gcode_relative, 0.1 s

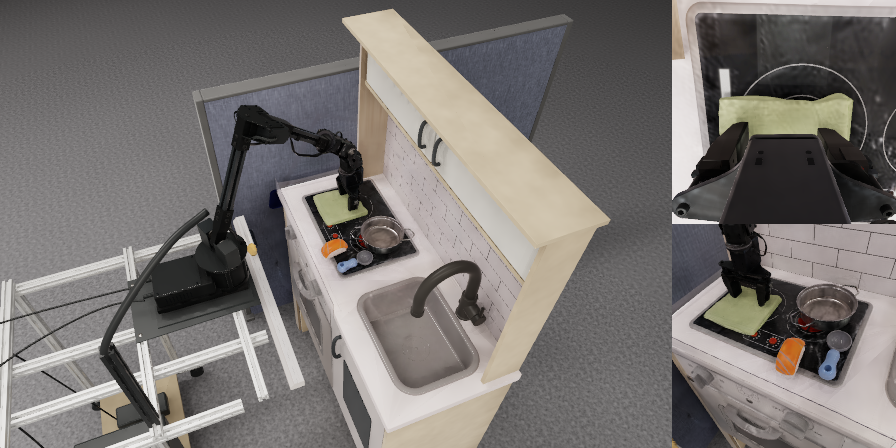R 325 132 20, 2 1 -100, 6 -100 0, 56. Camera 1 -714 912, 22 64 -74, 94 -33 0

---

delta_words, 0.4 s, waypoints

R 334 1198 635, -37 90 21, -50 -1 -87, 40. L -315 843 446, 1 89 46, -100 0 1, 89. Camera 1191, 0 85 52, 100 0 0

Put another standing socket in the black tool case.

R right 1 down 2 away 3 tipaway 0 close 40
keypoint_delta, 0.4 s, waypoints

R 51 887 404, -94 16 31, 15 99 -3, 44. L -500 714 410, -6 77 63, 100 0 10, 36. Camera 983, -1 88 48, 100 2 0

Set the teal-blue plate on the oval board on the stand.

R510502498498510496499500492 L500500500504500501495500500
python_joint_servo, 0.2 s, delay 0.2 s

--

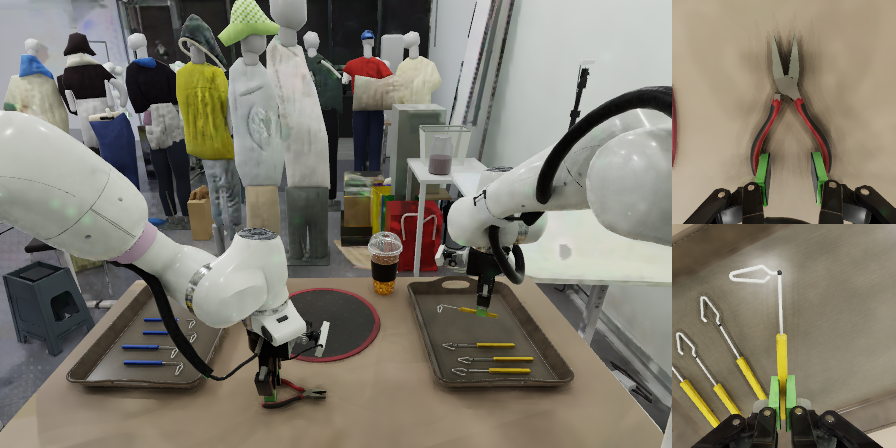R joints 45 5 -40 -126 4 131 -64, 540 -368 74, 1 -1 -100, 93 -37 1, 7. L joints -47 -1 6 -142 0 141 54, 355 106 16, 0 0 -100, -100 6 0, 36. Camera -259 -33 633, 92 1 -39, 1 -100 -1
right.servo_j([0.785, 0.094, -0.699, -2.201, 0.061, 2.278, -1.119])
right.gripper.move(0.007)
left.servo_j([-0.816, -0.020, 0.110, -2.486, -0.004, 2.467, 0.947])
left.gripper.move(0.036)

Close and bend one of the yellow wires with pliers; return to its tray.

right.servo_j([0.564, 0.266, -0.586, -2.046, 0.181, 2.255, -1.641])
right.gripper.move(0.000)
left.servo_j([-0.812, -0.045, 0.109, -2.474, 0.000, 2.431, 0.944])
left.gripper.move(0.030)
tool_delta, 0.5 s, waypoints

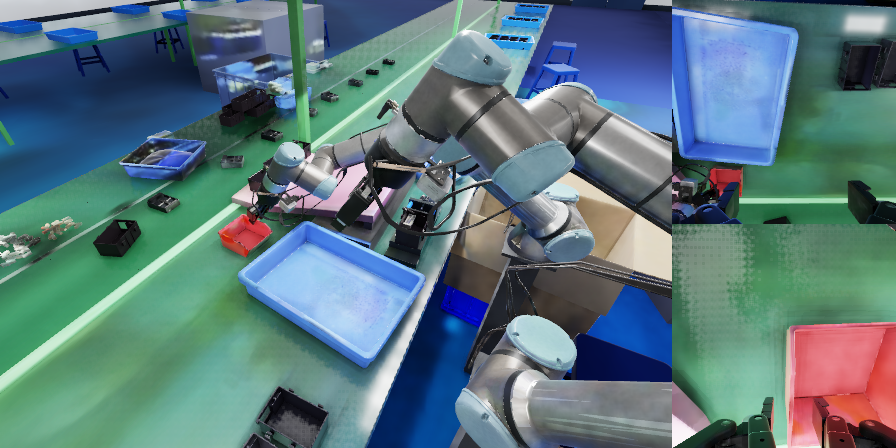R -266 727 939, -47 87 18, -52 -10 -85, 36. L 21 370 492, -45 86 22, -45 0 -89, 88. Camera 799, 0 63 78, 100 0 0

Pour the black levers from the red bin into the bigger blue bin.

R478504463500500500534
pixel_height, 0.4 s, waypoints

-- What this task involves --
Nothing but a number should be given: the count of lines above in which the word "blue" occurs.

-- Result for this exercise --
2